Alors que tous les musiciens de l’époque, ici en Europe ou ailleurs aux USA, portent cheveux longs et vestes afghanes, le duo se rend tôt chez le coiffeur avant d’arborer des costumes d’expert-comptable, nettement moins flashy.

Une esthétique entre Tergal™ et gomina

Décidés à faire du passé table rase, ils envoient valser guitares et batteries pour les remplacer par des synthétiseurs et des boîtes à rythmes.

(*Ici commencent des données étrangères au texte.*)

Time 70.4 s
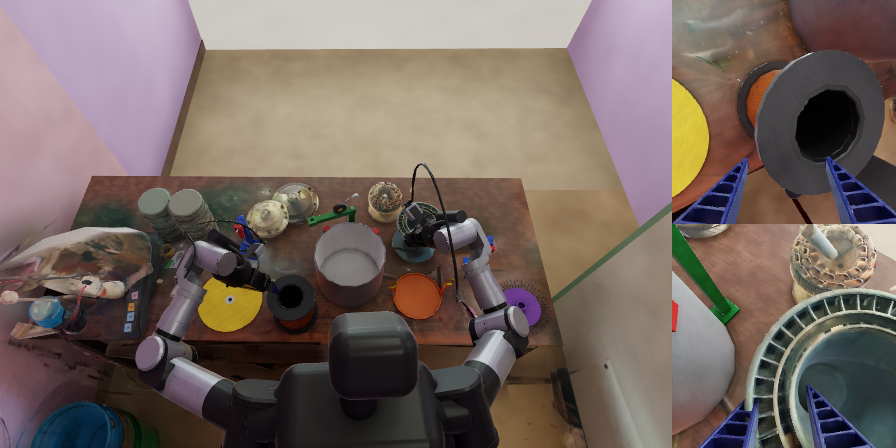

À en croire le très savant Dictionnaire du rock (Robert Laffont), publié sous la direction érudite de Michka Assayas, « l’objectif est de refléter avec une froideur objective le monde industriel de la Ruhr ». Fantaisie allemande, quand tu nous tiens.

Ce sera donc le tube Autobahn, ode à l’autoroute, Radioactivity, hymne aux centrales nucléaires, puis The Robots qui annonce, non sans quelque prescience, une sorte d’humanité augmentée par les machines.

Bon, on l’aura compris, on n’a pas précisément affaire à la Bande à Basile.

Krafwerk, le père du hip-hop ?

Rapidement, Kraftwerk connaît un rayonnement artistique international, allant jusqu’à influencer David Bowie en personne, ce dernier tenant à enregistrer dans les studios Kling-Klang fondés par Ralf Hütter et Florian Schneider. « Kling-Klang », déjà… rien que ce nom, on sent qu’on n’est pas là pour rigoler et chanter à califourchon sur des chaises, tels les soldats allemands de La Grande vadrouille.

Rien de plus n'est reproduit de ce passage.